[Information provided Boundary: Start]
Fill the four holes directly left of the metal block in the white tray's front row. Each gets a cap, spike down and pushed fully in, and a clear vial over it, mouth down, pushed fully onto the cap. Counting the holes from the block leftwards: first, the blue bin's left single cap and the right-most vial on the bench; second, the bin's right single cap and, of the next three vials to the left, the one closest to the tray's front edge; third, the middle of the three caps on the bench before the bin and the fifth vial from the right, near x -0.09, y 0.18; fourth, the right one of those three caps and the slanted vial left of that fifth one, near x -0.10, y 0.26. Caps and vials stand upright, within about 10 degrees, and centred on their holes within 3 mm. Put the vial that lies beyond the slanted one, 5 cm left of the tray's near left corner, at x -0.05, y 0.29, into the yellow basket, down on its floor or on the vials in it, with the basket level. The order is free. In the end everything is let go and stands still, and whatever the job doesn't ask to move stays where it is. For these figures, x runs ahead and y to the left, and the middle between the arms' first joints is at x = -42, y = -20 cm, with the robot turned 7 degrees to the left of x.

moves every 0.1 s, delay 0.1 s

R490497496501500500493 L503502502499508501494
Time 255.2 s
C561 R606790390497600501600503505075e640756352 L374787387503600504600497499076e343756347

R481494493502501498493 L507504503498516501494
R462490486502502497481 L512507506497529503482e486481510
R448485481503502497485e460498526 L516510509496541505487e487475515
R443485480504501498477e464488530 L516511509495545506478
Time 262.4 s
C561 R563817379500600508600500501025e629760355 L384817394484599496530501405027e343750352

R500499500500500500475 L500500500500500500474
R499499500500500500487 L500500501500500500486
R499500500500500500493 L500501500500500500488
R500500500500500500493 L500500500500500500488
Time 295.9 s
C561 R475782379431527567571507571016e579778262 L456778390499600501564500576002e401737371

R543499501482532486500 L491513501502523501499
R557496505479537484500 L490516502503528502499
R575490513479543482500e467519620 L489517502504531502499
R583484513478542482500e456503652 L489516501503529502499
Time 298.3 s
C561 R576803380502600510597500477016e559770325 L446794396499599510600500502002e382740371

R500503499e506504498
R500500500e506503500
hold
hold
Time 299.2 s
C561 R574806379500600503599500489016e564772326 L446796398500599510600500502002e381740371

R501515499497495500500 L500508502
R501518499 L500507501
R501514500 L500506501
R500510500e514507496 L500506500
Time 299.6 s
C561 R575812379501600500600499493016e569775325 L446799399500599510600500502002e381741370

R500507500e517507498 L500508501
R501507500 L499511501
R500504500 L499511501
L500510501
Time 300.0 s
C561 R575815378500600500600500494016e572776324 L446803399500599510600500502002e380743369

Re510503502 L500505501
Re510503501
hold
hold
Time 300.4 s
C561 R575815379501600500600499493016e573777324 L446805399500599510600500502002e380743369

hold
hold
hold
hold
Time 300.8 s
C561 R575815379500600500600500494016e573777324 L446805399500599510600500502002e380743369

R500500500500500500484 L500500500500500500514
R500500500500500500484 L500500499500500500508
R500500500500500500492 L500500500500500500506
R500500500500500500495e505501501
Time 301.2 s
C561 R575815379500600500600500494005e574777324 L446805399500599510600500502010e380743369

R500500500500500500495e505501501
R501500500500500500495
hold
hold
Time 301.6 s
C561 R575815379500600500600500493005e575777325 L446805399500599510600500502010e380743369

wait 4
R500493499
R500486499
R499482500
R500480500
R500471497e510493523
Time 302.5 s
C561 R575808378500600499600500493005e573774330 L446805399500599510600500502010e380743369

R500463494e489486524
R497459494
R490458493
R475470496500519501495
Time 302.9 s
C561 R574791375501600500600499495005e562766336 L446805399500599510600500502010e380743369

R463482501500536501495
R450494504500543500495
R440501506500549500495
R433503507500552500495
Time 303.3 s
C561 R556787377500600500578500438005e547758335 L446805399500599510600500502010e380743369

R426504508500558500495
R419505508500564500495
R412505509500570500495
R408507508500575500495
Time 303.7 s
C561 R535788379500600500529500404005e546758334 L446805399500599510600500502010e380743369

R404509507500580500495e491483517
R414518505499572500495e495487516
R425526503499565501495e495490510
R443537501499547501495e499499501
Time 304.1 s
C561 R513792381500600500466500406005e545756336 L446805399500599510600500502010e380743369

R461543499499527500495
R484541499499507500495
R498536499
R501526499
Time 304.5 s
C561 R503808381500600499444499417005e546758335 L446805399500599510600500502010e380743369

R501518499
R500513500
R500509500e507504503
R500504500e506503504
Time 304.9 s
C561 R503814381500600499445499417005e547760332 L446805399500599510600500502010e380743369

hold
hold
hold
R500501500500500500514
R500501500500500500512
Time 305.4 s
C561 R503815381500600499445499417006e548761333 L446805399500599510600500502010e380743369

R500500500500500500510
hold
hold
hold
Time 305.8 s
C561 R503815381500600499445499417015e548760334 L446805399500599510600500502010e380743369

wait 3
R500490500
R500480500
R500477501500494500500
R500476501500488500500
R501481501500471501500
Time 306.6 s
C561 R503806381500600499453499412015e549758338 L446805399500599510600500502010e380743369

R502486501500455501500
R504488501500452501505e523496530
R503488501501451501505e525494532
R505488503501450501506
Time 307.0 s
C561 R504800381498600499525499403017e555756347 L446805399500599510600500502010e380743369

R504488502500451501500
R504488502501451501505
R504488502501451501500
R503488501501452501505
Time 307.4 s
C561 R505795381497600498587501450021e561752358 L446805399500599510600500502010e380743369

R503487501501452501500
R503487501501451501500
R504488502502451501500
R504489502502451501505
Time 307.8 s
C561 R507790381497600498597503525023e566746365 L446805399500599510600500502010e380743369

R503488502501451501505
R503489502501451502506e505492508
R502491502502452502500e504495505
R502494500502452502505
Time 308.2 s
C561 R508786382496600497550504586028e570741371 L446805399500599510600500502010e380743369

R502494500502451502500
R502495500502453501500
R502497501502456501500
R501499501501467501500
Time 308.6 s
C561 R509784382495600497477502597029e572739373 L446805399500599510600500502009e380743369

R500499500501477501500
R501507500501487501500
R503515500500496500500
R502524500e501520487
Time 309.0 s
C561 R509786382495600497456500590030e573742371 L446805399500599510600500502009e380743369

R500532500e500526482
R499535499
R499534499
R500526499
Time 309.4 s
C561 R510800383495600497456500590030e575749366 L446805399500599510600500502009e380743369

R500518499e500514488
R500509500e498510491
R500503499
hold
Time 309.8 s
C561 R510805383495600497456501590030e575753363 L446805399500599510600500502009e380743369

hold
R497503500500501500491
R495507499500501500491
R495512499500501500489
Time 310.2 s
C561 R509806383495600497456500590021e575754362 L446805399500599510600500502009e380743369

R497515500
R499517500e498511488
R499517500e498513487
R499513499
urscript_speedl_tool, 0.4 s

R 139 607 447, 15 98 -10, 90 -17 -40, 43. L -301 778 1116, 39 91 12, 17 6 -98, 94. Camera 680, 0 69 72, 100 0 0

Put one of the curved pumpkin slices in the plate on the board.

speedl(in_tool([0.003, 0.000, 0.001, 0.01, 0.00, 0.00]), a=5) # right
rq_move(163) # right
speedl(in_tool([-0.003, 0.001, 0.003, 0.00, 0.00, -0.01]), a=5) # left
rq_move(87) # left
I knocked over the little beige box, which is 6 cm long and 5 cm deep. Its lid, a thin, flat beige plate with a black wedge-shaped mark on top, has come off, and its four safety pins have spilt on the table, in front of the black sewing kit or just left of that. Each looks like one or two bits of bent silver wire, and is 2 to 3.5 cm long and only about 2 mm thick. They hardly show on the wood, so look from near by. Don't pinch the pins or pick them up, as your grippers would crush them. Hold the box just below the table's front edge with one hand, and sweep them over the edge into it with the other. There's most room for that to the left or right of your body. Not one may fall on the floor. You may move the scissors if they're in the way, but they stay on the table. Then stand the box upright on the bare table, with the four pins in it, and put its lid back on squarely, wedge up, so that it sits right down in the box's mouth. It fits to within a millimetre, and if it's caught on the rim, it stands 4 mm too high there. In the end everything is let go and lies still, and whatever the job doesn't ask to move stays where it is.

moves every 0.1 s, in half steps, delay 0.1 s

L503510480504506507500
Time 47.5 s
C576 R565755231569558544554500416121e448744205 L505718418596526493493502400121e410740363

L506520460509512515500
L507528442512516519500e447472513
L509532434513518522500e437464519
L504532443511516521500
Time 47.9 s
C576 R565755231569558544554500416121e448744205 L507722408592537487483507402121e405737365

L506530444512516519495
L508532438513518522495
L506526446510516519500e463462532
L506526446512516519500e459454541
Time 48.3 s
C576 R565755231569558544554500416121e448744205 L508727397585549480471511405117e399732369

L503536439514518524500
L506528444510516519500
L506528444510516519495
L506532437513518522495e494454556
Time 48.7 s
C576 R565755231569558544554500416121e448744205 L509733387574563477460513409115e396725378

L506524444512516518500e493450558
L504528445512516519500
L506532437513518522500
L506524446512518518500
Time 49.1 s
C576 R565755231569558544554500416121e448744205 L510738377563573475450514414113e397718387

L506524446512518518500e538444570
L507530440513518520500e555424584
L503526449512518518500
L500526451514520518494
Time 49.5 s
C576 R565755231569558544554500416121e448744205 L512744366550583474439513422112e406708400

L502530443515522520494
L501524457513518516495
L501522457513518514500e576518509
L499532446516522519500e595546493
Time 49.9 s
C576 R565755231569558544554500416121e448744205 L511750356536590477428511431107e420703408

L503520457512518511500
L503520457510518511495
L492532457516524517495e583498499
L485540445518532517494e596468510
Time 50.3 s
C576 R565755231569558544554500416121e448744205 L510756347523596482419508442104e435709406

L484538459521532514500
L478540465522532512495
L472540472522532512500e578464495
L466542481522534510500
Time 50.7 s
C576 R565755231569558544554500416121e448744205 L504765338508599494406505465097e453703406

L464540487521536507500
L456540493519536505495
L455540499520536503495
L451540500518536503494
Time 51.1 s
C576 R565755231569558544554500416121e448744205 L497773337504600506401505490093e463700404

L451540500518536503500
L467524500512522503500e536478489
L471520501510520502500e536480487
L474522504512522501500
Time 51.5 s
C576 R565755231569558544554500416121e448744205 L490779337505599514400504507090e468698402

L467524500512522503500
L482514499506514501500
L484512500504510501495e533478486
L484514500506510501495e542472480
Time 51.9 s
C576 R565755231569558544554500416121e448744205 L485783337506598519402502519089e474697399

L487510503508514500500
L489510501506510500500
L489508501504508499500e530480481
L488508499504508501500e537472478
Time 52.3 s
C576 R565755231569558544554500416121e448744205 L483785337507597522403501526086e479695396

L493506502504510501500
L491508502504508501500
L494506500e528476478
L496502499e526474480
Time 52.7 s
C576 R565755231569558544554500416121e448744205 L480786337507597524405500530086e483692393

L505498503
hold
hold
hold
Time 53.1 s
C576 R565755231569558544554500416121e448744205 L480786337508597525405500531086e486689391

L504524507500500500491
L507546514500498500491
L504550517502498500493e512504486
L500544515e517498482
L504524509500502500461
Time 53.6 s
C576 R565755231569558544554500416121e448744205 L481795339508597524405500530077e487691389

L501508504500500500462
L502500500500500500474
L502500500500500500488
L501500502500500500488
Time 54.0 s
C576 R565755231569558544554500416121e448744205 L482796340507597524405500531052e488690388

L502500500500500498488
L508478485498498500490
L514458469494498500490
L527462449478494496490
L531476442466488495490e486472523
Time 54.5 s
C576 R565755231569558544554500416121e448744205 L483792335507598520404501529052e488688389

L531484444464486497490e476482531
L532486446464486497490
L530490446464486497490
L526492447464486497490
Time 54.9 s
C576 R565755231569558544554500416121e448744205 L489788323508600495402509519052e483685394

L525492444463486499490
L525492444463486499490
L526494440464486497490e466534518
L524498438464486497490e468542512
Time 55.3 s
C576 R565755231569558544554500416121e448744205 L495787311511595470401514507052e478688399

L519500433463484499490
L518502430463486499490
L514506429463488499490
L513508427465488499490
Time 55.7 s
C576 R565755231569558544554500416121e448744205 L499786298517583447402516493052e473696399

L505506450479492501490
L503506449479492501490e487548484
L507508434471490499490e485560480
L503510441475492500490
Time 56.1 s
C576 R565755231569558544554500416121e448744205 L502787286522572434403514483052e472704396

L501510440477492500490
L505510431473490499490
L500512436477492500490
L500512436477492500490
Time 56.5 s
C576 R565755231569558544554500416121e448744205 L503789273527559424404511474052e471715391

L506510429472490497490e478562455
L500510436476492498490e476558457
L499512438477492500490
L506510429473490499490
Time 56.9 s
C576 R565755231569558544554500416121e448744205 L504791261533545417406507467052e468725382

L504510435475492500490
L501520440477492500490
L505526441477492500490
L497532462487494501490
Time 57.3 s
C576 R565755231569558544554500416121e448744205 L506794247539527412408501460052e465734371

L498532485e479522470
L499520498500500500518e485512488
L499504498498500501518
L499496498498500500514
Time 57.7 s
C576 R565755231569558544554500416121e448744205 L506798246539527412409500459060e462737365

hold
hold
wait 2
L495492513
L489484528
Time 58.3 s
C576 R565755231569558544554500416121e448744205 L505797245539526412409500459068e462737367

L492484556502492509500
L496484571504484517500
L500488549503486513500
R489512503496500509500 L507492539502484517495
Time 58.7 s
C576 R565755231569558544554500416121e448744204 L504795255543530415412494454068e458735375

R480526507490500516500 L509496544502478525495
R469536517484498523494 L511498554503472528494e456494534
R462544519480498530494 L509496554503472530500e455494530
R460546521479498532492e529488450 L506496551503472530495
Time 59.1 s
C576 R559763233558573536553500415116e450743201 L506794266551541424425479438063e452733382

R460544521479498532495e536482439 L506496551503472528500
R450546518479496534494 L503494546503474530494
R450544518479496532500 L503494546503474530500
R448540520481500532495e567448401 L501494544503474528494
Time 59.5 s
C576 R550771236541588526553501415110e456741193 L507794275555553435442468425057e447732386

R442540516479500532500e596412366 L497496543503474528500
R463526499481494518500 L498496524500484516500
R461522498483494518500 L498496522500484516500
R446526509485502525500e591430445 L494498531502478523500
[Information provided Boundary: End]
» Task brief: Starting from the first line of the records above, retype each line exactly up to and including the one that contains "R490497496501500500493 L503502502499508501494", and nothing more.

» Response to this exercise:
Fill the four holes directly left of the metal block in the white tray's front row. Each gets a cap, spike down and pushed fully in, and a clear vial over it, mouth down, pushed fully onto the cap. Counting the holes from the block leftwards: first, the blue bin's left single cap and the right-most vial on the bench; second, the bin's right single cap and, of the next three vials to the left, the one closest to the tray's front edge; third, the middle of the three caps on the bench before the bin and the fifth vial from the right, near x -0.09, y 0.18; fourth, the right one of those three caps and the slanted vial left of that fifth one, near x -0.10, y 0.26. Caps and vials stand upright, within about 10 degrees, and centred on their holes within 3 mm. Put the vial that lies beyond the slanted one, 5 cm left of the tray's near left corner, at x -0.05, y 0.29, into the yellow basket, down on its floor or on the vials in it, with the basket level. The order is free. In the end everything is let go and stands still, and whatever the job doesn't ask to move stays where it is. For these figures, x runs ahead and y to the left, and the middle between the arms' first joints is at x = -42, y = -20 cm, with the robot turned 7 degrees to the left of x.

moves every 0.1 s, delay 0.1 s

R490497496501500500493 L503502502499508501494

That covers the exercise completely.